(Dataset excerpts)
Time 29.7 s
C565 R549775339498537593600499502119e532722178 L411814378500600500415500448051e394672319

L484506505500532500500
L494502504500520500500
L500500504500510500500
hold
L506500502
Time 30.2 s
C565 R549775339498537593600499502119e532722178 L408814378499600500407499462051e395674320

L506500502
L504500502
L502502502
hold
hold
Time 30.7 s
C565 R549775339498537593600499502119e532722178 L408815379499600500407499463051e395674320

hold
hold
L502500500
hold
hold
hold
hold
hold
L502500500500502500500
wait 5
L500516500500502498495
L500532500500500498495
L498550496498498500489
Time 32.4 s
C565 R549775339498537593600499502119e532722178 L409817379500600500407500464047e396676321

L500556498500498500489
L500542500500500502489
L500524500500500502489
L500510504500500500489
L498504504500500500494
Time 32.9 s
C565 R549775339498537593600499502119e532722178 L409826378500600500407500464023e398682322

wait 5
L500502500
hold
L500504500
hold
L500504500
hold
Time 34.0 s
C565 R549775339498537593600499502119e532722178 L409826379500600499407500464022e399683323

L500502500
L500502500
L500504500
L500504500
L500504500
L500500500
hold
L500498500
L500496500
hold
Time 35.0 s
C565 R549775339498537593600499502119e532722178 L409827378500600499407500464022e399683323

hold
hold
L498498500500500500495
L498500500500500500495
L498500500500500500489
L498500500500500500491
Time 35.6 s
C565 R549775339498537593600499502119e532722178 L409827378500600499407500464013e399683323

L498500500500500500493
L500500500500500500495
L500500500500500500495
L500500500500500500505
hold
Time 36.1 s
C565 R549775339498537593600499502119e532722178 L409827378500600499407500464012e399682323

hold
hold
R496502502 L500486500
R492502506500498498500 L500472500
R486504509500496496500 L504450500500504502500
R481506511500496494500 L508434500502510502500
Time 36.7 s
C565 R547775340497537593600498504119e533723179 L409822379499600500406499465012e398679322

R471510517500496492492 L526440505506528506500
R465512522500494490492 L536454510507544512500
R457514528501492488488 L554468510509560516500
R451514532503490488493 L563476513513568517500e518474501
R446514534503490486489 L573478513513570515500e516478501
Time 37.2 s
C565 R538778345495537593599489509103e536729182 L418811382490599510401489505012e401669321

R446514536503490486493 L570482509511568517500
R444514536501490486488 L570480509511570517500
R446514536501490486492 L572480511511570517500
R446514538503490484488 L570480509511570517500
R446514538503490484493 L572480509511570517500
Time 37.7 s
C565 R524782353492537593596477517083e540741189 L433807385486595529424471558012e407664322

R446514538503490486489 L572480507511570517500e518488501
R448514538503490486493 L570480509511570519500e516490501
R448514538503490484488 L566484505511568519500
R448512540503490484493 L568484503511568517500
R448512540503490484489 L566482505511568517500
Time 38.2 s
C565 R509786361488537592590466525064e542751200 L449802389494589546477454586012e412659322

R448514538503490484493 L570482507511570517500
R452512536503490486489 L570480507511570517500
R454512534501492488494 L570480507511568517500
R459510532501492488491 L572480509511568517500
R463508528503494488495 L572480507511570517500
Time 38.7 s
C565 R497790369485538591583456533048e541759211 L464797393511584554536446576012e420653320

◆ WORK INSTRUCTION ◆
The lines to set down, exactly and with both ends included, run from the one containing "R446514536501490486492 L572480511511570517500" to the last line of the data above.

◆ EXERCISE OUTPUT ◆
R446514536501490486492 L572480511511570517500
R446514538503490484488 L570480509511570517500
R446514538503490484493 L572480509511570517500
Time 37.7 s
C565 R524782353492537593596477517083e540741189 L433807385486595529424471558012e407664322

R446514538503490486489 L572480507511570517500e518488501
R448514538503490486493 L570480509511570519500e516490501
R448514538503490484488 L566484505511568519500
R448512540503490484493 L568484503511568517500
R448512540503490484489 L566482505511568517500
Time 38.2 s
C565 R509786361488537592590466525064e542751200 L449802389494589546477454586012e412659322

R448514538503490484493 L570482507511570517500
R452512536503490486489 L570480507511570517500
R454512534501492488494 L570480507511568517500
R459510532501492488491 L572480509511568517500
R463508528503494488495 L572480507511570517500
Time 38.7 s
C565 R497790369485538591583456533048e541759211 L464797393511584554536446576012e420653320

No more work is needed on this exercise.